Ninety-years ago theater owners offering what was then considered less high-brow entertainment like vaudeville and moving pictures, pulled-out all the stops when it came to building their theaters. What came to be described as palaces for the masses, they were certainly the closest most of the country's working class inhabitants would ever get to a palatial experience. Chicago was home to a handful of exhibitors who built some of the largest, most spectacular, over-the-top entertainment venues in the country, and the Diversey Theater on Clark Street just north of Diversey came trimmed with a visual overload of terra-cotta curly cues, and an elaborately decorated interior with an auditorium that could seat over 3,000 people.


[Landmark Century Centre Cinema - Diversey Theater, 2828 N. Clark Street, Chicago /Image & Artwork: designslinger]

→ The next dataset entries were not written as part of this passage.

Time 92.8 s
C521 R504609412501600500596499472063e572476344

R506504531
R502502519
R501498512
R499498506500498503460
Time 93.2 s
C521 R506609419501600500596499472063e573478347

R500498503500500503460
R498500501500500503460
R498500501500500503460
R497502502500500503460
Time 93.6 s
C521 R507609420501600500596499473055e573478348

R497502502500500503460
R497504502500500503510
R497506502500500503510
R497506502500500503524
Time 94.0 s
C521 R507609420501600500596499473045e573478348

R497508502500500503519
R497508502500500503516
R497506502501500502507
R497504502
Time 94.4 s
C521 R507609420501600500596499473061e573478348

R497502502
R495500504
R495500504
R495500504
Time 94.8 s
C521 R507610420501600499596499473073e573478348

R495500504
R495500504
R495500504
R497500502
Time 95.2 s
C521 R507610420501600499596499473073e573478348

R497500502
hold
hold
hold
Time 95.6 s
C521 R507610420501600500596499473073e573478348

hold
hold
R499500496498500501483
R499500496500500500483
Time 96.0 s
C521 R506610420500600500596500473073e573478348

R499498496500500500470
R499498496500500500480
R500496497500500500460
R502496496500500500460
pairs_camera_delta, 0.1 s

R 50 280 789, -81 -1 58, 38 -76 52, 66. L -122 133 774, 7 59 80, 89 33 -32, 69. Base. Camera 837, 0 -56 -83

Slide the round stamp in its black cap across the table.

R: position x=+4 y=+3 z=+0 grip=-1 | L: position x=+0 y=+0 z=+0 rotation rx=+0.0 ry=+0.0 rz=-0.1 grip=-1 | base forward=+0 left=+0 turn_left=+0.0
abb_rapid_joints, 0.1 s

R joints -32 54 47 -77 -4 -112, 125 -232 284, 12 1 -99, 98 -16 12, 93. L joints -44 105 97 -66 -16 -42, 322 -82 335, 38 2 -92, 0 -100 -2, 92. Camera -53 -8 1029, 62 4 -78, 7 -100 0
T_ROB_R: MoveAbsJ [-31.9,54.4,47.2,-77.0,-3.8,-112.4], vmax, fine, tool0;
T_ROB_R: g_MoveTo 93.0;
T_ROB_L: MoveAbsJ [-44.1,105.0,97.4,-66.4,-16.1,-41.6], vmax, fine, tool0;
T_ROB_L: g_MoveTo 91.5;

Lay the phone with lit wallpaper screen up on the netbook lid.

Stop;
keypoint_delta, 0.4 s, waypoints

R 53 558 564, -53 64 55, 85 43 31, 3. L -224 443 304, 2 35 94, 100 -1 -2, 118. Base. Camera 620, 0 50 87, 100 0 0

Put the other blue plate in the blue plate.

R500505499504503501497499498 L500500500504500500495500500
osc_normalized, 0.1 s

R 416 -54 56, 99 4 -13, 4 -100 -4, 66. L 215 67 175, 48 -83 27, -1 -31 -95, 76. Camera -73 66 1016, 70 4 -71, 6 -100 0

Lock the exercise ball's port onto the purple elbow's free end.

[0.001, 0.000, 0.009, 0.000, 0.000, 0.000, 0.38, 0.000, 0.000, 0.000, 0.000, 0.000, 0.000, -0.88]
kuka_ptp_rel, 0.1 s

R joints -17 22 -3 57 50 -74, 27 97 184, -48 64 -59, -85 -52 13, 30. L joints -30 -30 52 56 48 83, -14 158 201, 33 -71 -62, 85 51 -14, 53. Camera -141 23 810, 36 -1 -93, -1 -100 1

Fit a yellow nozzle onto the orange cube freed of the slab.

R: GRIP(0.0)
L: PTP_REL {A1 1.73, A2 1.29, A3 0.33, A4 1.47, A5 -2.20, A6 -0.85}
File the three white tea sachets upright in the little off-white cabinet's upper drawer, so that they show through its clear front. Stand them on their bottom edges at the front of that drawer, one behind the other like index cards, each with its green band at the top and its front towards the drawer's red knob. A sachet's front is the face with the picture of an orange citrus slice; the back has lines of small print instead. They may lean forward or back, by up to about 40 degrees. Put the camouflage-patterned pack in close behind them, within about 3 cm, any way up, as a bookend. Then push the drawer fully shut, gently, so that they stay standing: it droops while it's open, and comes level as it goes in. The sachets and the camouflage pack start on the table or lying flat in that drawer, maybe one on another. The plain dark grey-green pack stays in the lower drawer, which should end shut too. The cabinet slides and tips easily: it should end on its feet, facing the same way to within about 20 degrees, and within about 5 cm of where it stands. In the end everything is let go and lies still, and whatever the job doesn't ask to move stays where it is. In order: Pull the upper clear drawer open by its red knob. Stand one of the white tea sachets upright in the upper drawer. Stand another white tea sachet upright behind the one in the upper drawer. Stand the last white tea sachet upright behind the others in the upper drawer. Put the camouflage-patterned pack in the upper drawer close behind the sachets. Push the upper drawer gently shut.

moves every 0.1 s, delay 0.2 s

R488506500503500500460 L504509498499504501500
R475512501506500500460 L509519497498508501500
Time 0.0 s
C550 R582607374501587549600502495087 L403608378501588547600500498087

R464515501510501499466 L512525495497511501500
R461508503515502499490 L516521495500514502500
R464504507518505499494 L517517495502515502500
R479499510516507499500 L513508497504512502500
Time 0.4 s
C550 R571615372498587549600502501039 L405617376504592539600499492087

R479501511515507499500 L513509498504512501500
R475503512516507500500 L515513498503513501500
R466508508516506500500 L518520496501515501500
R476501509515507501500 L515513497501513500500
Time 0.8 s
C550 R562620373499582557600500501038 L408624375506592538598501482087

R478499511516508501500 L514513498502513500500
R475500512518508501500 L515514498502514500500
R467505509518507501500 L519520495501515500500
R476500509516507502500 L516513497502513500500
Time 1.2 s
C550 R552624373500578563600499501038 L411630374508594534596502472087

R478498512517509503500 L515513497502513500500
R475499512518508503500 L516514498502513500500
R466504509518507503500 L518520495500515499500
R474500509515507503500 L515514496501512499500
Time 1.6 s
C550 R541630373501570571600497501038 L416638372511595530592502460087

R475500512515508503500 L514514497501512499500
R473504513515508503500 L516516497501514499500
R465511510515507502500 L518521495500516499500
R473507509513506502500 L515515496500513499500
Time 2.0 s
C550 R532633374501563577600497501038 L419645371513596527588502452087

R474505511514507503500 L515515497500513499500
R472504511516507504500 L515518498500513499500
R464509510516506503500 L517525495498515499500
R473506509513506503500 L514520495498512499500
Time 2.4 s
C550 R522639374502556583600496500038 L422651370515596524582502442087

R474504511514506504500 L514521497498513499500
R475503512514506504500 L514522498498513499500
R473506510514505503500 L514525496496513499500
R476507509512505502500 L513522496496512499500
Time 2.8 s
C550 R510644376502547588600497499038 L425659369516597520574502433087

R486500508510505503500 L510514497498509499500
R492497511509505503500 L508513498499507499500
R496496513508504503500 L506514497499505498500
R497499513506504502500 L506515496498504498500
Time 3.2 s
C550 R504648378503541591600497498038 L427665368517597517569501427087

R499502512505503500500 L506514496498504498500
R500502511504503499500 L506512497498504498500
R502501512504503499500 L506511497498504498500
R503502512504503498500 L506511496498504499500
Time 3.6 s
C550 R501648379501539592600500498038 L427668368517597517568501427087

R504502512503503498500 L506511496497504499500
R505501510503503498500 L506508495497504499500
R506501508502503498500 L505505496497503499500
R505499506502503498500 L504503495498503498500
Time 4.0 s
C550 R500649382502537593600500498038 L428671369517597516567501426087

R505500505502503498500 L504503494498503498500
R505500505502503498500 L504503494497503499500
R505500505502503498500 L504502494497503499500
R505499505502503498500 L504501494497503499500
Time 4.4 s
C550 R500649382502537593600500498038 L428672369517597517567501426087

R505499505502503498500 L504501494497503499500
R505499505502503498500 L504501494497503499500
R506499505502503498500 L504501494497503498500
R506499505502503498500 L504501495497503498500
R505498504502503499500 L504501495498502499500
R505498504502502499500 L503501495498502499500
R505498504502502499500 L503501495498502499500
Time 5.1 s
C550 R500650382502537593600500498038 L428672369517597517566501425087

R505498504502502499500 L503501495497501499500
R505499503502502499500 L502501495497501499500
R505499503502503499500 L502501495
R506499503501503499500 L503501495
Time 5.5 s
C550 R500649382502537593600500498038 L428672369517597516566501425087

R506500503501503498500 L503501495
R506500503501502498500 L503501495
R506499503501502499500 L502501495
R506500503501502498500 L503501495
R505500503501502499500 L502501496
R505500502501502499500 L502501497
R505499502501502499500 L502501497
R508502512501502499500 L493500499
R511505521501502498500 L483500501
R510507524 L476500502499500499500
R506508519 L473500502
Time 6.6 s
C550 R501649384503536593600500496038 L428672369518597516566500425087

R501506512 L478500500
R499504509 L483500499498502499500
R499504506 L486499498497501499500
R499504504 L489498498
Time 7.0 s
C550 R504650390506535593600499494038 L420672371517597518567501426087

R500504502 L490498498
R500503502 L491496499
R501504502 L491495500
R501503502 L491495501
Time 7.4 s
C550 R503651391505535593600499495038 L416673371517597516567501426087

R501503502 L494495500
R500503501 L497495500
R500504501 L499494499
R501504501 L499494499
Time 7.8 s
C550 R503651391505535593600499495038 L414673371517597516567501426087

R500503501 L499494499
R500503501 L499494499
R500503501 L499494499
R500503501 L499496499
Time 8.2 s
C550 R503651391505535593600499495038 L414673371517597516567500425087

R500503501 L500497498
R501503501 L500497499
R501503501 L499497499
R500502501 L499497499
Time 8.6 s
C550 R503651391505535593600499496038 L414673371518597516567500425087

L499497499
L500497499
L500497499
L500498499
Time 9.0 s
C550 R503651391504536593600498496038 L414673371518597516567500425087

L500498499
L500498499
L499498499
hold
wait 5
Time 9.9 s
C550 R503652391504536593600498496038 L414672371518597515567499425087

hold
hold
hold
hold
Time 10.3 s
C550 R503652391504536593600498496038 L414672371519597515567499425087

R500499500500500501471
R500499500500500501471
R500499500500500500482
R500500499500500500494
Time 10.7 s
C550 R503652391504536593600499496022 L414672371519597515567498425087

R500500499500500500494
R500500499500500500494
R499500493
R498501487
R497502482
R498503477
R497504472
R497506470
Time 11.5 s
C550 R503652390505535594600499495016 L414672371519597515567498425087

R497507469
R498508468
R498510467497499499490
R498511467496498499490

Real estate investor Fred Becklenberg got the ball rolling when he purchased a piece of property on the northwest corner of Clark and Diversey, where it meets-up with the triangular, traffic challenging intersection at Broadway. His plan was to build a hotel on the corner and he expanded his investment by acquiring the property to the north, where he would construct a theater. Becklenberg didn't know a thing about the entertainment business so he signed a lease with the Chicago-based vaudeville booking agency Jones, Linick & Schaefer, who operated the McVickers Theater in downtown Chicago. Architects Alexander Levy and William Klein were given a budget of $1,500,000 to design an eye-catching vaudeville house, with motion picture photo plays running in between the live acts. When the theater opened for business in the summer of 1925 matinees cost 25 cents and evening performances would set you back half-a-dollar.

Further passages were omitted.